Strictly separate build and run stages.

  • Build: Creates an executable bundle (ear, war or jar) from code and dependencies that can be deployed to multiple environments.
  • Release: Combine the executable bundle with specific environment configuration to deploy in an environment.
  • Run: Run the application in an execution environment using a specific release

cloud-native-applications-img-2

An anti-pattern is to build separate executable bundles specific for each environment.

Stateless

A Twelve Factor App does not have state. All data that it needs is stored in a persistent store. An anti-pattern is a sticky session.

Port binding

A Twelve Factor App exposes all services using port binding. While it is possible to have other mechanisms to expose services, these mechanisms are implementation dependent. Port binding gives full control of receiving and handling messages irrespective of where an application is deployed.

Concurrency

A Twelve Factor App is able to achieve more concurrency by scaling out horizontally. Scaling vertically has its limits. Scaling out horizontally provides opportunities to expand without limits.

Disposability

A Twelve Factor App should promote elastic scaling. Hence, they should be disposable. They can be started and stopped when needed.

A Twelve Factor App should:

  • Have minimum start up time.
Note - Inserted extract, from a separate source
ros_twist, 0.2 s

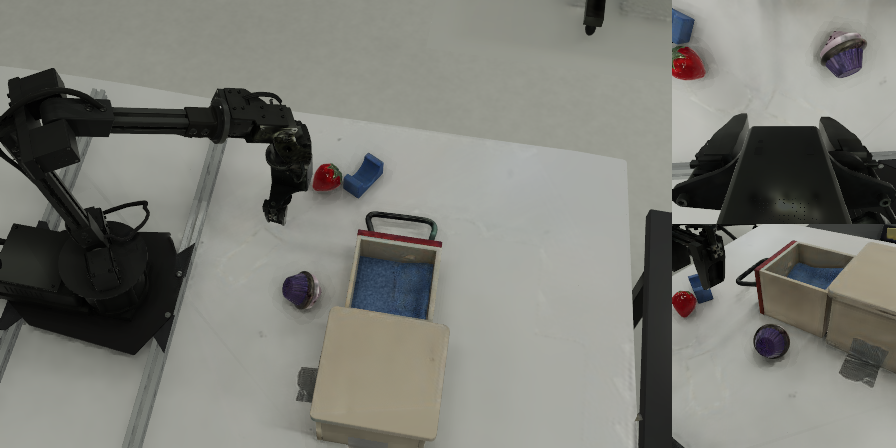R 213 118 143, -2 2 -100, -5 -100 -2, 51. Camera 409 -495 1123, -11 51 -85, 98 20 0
Long start up times means long delay before an application can take requests.
  • Shutdown gracefully.
  • Handle hardware failures gracefully.

Environment parity

All the environments - development, test, staging, and production - should be similar. They should use same processes and tools. With continuous deployment, they should have similar code very frequently. This makes finding and fixing problems easier.

Logs as event streams

Visibility is critical to a Twelve Factor App. Since applications are deployed on the cloud and are automatically scaled, it is important to have a centralized visibility into what's happening across different instances of the applications.

Treating all logs as stream enables routing of the log stream to different destinations for viewing and archival. This stream can be used to debug issues, perform analytics and create alerting systems based on error patterns.

No distinction of admin processes

Twelve Factor Apps treat administrative tasks (migrations, scripts) similar to normal application processes.

Summary

This article thus explains about Cloud Native applications and what are Twelve Factor Apps.